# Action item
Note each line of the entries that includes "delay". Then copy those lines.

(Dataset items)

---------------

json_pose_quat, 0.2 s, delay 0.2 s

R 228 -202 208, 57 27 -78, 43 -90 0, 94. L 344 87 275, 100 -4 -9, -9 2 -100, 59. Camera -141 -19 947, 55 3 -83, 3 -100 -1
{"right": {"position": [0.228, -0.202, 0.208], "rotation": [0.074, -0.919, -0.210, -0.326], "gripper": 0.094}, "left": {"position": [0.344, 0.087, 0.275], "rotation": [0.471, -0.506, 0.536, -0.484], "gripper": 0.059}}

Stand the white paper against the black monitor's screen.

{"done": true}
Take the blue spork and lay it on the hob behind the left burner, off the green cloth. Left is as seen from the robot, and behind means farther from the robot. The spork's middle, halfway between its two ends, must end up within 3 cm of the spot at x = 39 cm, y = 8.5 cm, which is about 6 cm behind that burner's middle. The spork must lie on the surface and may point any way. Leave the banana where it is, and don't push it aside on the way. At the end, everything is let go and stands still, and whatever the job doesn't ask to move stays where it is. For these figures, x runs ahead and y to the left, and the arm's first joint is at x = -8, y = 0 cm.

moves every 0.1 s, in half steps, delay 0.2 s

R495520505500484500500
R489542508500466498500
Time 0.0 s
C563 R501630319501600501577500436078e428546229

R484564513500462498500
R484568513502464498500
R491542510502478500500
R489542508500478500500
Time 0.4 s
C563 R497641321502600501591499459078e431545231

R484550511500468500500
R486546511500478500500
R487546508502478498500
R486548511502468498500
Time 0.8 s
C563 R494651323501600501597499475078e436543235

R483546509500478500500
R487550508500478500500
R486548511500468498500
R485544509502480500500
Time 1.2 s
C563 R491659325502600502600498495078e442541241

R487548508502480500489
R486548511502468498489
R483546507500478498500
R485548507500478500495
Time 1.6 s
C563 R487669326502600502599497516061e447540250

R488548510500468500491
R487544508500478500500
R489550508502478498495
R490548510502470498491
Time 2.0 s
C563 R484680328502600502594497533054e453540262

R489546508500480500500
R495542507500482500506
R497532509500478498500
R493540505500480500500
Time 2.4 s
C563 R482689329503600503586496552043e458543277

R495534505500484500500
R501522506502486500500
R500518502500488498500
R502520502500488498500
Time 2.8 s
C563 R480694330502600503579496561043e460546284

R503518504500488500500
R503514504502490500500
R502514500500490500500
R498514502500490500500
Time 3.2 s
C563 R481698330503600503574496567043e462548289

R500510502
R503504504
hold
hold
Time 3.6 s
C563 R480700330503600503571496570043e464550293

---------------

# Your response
json_pose_quat, 0.2 s, delay 0.2 s
moves every 0.1 s, in half steps, delay 0.2 s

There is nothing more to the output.